Family support was a critical resource for my justice-involved clients. Some of them had parents or partners who checked in on their progress in various areas of life including treatment, employment, physical and mental health. Others had siblings or children to whom they felt responsible. Their support imbued them with purpose; my clients were role models, caretakers, providers to these family members, and their admiration gave them a standard to uphold. After their visits, my clients were energized. They stood a little taller, smiled a little wider, and spoke with hope for the future. Religion and spirituality were other sources of resilience for my justice-involved clients. Prayer helped with introspection and reaffirming values, while religious institutions offered a supportive sense of community, and resources such as clothing and food to those in need.
Research suggests that culturally relevant coping strategies such as family support and religious involvement promote resilience among Black, Indigenous, and People of Color (BIPOC) populations exposed to discriminatory stress. Collectivistic coping that connects individuals to family, friends, and community may counteract the deleterious effects of isolation in prison environments.
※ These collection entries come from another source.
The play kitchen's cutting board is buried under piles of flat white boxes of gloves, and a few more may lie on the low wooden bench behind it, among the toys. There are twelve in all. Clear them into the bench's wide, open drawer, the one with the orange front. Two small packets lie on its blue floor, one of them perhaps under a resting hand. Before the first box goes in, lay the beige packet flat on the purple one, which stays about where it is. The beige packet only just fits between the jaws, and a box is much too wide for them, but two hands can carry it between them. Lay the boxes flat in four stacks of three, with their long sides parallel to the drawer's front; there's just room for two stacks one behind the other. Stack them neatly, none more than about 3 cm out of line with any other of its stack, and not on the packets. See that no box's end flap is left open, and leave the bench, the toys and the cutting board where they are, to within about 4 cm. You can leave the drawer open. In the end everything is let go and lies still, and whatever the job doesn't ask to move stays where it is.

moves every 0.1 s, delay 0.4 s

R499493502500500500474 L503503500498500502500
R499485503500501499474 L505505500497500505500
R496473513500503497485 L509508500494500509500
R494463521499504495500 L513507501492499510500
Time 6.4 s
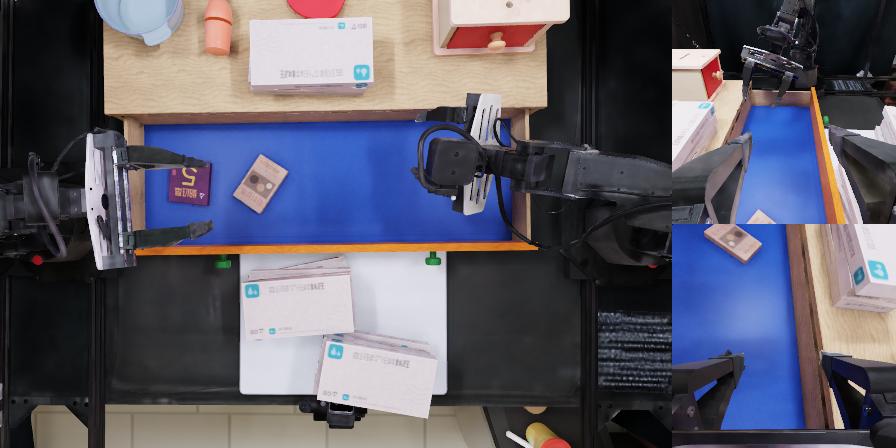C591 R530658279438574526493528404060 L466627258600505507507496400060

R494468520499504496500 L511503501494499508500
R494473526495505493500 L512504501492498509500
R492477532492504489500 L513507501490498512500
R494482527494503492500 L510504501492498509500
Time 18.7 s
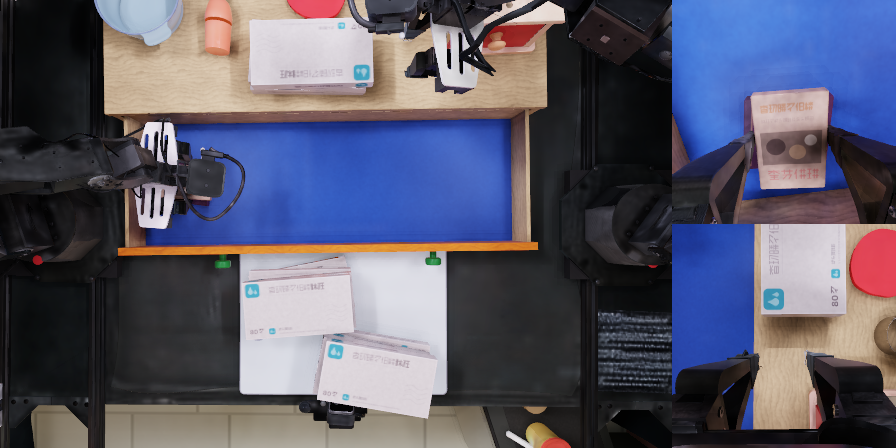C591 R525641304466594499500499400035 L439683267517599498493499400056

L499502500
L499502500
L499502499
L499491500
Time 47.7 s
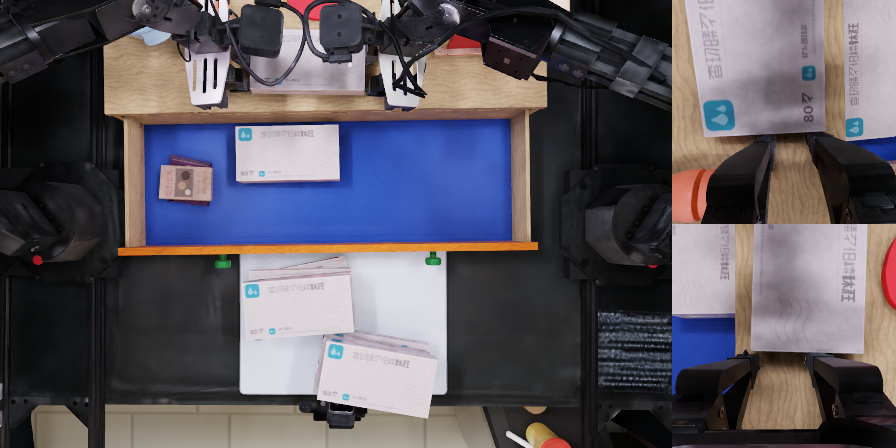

Other interventions like The Sanctuary Model target prison culture itself by promoting values such as openness, democracy, relationship building, and nonviolence. Such interventions appear to decrease violent incidents and promote perceptions of safety in juvenile justice-involved individuals.
Disrupting the link between trauma and delinquency
Many of my justice-involved clients were incarcerated during their adolescence. Their experiences during this sensitive developmental period affected their long-term growth and behaviors, as evidenced by their enactment of prison culture following incarceration. A number of times I wished that I had met my clients 5 to 10 years earlier, that we could have done our therapeutic work before they fell into the revolving door of the criminal justice system. Today I work in collaboration with the juvenile justice system; our lab engages in clinical implementation projects to make internal processes more trauma-informed and culturally relevant.
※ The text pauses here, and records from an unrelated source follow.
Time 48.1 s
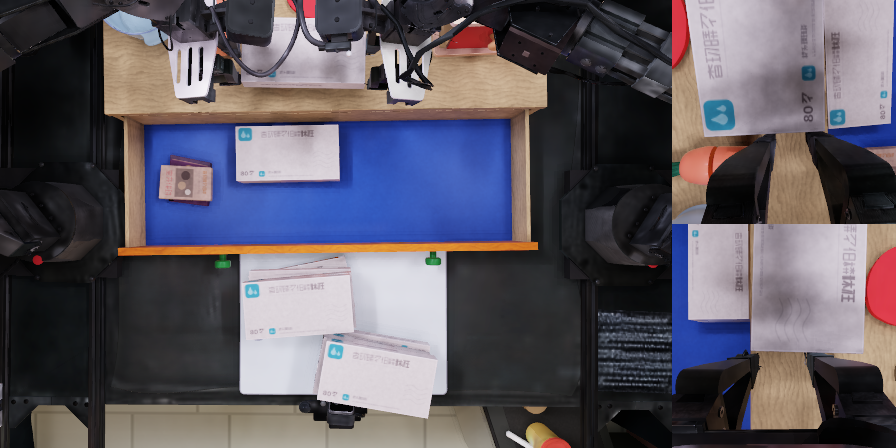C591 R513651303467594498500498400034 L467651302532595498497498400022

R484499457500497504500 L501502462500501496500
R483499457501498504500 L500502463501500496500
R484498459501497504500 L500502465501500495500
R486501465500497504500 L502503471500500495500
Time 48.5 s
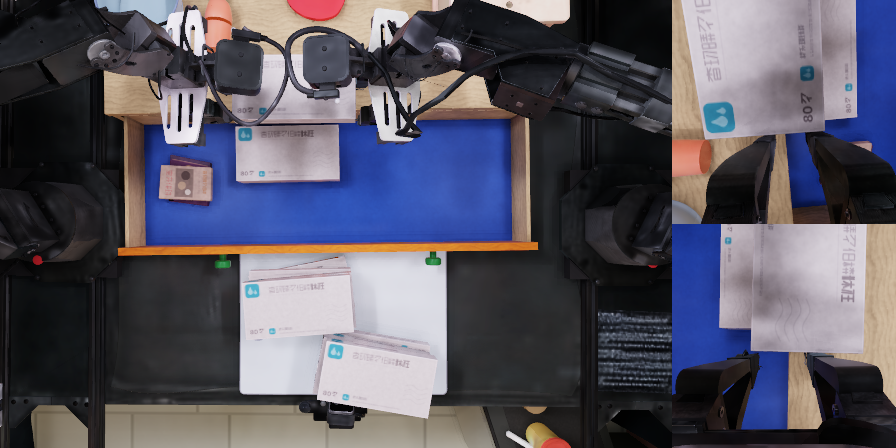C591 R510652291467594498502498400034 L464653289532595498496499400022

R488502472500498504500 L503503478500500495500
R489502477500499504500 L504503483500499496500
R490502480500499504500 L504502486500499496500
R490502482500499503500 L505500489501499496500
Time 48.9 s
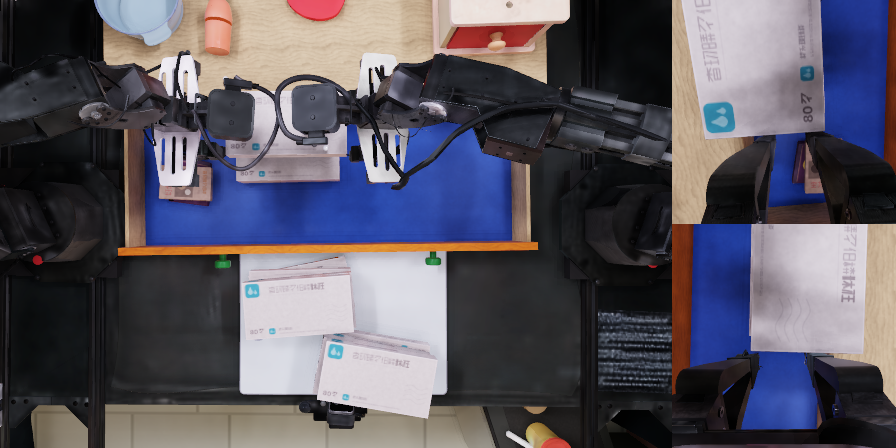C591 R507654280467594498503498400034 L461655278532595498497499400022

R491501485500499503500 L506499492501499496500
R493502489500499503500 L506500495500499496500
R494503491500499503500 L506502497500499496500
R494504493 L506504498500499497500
The Juvenile Justice Reform Act (JJRA) of 2018 formally acknowledged that youths of color have higher rates of contact with the juvenile justice system and the preponderance of trauma history within the system, seeking to remedy these ills by supporting targeted intervention. Clinical implementation projects are one example of how mental health professionals are delivering these interventions within the juvenile justice system. The National Child Traumatic Stress Network provides recommendations for systems-level approaches, including cross-system collaboration with schools and community-based organizations, and person-level approaches, fostering healthy relationships with family members and others involved in the care of justice-involved youth. These efforts facilitate delivery of clinical services to justice-involved adolescents while also encouraging a more rehabilitative and less punitive approach to juvenile justice work.
My work with justice-involved individuals has challenged my pre-existing biases and shifted my perspectives around our country’s criminal justice system and its desired outcomes. One-dimensional media representations of justice-involved individuals as aggressive and unpredictable prompted me to work with them from a position of fear, and I had no prior encounters with justice-involved individuals to challenge these stereotypical thoughts. It was difficult to approach my clients with an open mind while setting aside long-held stereotypes, but doing so facilitated deeper, more humanistic engagement. As I delve deeper into my research and clinical work, I see that support for justice-involved individuals must be guided by evidence-based best practices and consider risk and resilience factors. As this work is both systemic and interpersonal, a comprehensive approach also necessitates self-reflection on barriers to understanding and working with justice-involved individuals.